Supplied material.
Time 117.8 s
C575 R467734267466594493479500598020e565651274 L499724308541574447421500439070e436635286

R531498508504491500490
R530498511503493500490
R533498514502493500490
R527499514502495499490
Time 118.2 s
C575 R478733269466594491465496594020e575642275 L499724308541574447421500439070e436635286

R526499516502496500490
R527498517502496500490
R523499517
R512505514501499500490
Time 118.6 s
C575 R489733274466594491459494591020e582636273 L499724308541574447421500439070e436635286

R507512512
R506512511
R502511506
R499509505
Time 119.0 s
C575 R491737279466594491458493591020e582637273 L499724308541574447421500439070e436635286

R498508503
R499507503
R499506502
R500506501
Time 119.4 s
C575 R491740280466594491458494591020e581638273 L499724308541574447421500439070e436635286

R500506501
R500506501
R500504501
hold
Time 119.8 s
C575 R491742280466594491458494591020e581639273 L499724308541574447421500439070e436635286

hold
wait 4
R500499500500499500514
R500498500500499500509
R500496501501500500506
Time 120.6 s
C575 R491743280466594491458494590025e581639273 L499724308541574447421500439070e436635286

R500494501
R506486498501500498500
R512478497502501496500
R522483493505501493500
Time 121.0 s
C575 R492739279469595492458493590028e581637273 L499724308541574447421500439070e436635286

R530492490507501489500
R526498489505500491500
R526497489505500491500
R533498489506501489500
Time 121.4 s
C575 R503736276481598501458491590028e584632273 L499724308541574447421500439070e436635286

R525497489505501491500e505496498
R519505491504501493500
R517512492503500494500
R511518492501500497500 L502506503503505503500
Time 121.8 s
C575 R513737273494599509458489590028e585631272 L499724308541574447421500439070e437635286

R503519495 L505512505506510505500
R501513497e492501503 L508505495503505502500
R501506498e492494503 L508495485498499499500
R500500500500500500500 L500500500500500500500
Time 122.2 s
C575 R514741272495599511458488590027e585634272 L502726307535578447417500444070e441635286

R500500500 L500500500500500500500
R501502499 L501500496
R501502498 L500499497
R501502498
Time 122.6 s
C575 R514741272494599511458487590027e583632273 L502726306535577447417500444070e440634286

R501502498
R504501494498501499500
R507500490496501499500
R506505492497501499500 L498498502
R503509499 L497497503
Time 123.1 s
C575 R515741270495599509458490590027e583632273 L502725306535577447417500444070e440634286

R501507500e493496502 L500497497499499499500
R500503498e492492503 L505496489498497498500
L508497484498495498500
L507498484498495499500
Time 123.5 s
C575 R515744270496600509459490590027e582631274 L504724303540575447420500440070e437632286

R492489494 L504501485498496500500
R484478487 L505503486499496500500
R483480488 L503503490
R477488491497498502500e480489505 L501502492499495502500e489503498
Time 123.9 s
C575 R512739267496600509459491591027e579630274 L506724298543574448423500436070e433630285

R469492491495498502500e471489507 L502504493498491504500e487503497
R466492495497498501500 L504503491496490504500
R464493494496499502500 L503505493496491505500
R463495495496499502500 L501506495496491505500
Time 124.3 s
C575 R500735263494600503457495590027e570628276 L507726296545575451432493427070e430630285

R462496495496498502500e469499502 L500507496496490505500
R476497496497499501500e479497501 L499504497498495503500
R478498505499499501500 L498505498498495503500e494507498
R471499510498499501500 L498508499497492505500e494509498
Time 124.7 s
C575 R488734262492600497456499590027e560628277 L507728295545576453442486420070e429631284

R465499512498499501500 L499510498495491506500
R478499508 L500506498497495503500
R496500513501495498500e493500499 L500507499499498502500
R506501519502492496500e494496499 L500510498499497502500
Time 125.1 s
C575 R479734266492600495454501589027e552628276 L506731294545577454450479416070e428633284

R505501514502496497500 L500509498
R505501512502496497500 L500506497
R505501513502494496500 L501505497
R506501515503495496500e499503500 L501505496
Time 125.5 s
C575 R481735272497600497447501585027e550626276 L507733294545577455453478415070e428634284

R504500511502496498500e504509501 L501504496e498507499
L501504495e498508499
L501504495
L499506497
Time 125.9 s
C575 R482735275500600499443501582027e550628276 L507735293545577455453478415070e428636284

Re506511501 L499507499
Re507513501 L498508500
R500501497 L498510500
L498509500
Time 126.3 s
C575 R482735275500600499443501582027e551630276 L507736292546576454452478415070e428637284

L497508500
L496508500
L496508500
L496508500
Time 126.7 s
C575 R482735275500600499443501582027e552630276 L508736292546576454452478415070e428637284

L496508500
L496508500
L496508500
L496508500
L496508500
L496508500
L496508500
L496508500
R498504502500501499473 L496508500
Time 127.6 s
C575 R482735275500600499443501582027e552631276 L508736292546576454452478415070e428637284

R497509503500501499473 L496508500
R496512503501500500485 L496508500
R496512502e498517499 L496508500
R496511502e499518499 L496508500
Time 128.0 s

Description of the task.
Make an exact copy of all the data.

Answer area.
Time 117.8 s
C575 R467734267466594493479500598020e565651274 L499724308541574447421500439070e436635286

R531498508504491500490
R530498511503493500490
R533498514502493500490
R527499514502495499490
Time 118.2 s
C575 R478733269466594491465496594020e575642275 L499724308541574447421500439070e436635286

R526499516502496500490
R527498517502496500490
R523499517
R512505514501499500490
Time 118.6 s
C575 R489733274466594491459494591020e582636273 L499724308541574447421500439070e436635286

R507512512
R506512511
R502511506
R499509505
Time 119.0 s
C575 R491737279466594491458493591020e582637273 L499724308541574447421500439070e436635286

R498508503
R499507503
R499506502
R500506501
Time 119.4 s
C575 R491740280466594491458494591020e581638273 L499724308541574447421500439070e436635286

R500506501
R500506501
R500504501
hold
Time 119.8 s
C575 R491742280466594491458494591020e581639273 L499724308541574447421500439070e436635286

hold
wait 4
R500499500500499500514
R500498500500499500509
R500496501501500500506
Time 120.6 s
C575 R491743280466594491458494590025e581639273 L499724308541574447421500439070e436635286

R500494501
R506486498501500498500
R512478497502501496500
R522483493505501493500
Time 121.0 s
C575 R492739279469595492458493590028e581637273 L499724308541574447421500439070e436635286

R530492490507501489500
R526498489505500491500
R526497489505500491500
R533498489506501489500
Time 121.4 s
C575 R503736276481598501458491590028e584632273 L499724308541574447421500439070e436635286

R525497489505501491500e505496498
R519505491504501493500
R517512492503500494500
R511518492501500497500 L502506503503505503500
Time 121.8 s
C575 R513737273494599509458489590028e585631272 L499724308541574447421500439070e437635286

R503519495 L505512505506510505500
R501513497e492501503 L508505495503505502500
R501506498e492494503 L508495485498499499500
R500500500500500500500 L500500500500500500500
Time 122.2 s
C575 R514741272495599511458488590027e585634272 L502726307535578447417500444070e441635286

R500500500 L500500500500500500500
R501502499 L501500496
R501502498 L500499497
R501502498
Time 122.6 s
C575 R514741272494599511458487590027e583632273 L502726306535577447417500444070e440634286

R501502498
R504501494498501499500
R507500490496501499500
R506505492497501499500 L498498502
R503509499 L497497503
Time 123.1 s
C575 R515741270495599509458490590027e583632273 L502725306535577447417500444070e440634286

R501507500e493496502 L500497497499499499500
R500503498e492492503 L505496489498497498500
L508497484498495498500
L507498484498495499500
Time 123.5 s
C575 R515744270496600509459490590027e582631274 L504724303540575447420500440070e437632286

R492489494 L504501485498496500500
R484478487 L505503486499496500500
R483480488 L503503490
R477488491497498502500e480489505 L501502492499495502500e489503498
Time 123.9 s
C575 R512739267496600509459491591027e579630274 L506724298543574448423500436070e433630285

R469492491495498502500e471489507 L502504493498491504500e487503497
R466492495497498501500 L504503491496490504500
R464493494496499502500 L503505493496491505500
R463495495496499502500 L501506495496491505500
Time 124.3 s
C575 R500735263494600503457495590027e570628276 L507726296545575451432493427070e430630285

R462496495496498502500e469499502 L500507496496490505500
R476497496497499501500e479497501 L499504497498495503500
R478498505499499501500 L498505498498495503500e494507498
R471499510498499501500 L498508499497492505500e494509498
Time 124.7 s
C575 R488734262492600497456499590027e560628277 L507728295545576453442486420070e429631284

R465499512498499501500 L499510498495491506500
R478499508 L500506498497495503500
R496500513501495498500e493500499 L500507499499498502500
R506501519502492496500e494496499 L500510498499497502500
Time 125.1 s
C575 R479734266492600495454501589027e552628276 L506731294545577454450479416070e428633284

R505501514502496497500 L500509498
R505501512502496497500 L500506497
R505501513502494496500 L501505497
R506501515503495496500e499503500 L501505496
Time 125.5 s
C575 R481735272497600497447501585027e550626276 L507733294545577455453478415070e428634284

R504500511502496498500e504509501 L501504496e498507499
L501504495e498508499
L501504495
L499506497
Time 125.9 s
C575 R482735275500600499443501582027e550628276 L507735293545577455453478415070e428636284

Re506511501 L499507499
Re507513501 L498508500
R500501497 L498510500
L498509500
Time 126.3 s
C575 R482735275500600499443501582027e551630276 L507736292546576454452478415070e428637284

L497508500
L496508500
L496508500
L496508500
Time 126.7 s
C575 R482735275500600499443501582027e552630276 L508736292546576454452478415070e428637284

L496508500
L496508500
L496508500
L496508500
L496508500
L496508500
L496508500
L496508500
R498504502500501499473 L496508500
Time 127.6 s
C575 R482735275500600499443501582027e552631276 L508736292546576454452478415070e428637284

R497509503500501499473 L496508500
R496512503501500500485 L496508500
R496512502e498517499 L496508500
R496511502e499518499 L496508500
Time 128.0 s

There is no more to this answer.